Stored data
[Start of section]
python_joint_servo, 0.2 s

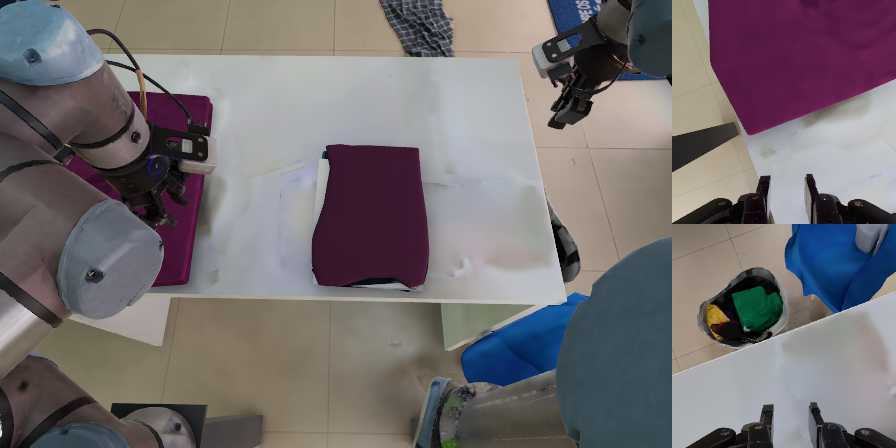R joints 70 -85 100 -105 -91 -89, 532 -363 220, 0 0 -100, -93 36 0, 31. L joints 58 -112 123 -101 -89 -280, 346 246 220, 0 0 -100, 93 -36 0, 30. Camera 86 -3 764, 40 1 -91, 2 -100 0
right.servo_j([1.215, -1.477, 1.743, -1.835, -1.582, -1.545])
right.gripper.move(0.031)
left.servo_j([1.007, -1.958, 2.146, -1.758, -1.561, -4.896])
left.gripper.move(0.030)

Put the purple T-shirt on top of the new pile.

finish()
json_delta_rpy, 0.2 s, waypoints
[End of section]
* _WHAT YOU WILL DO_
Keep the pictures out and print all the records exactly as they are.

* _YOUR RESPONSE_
python_joint_servo, 0.2 s

R joints 70 -85 100 -105 -91 -89, 532 -363 220, 0 0 -100, -93 36 0, 31. L joints 58 -112 123 -101 -89 -280, 346 246 220, 0 0 -100, 93 -36 0, 30. Camera 86 -3 764, 40 1 -91, 2 -100 0
right.servo_j([1.215, -1.477, 1.743, -1.835, -1.582, -1.545])
right.gripper.move(0.031)
left.servo_j([1.007, -1.958, 2.146, -1.758, -1.561, -4.896])
left.gripper.move(0.030)

Put the purple T-shirt on top of the new pile.

finish()
json_delta_rpy, 0.2 s, waypoints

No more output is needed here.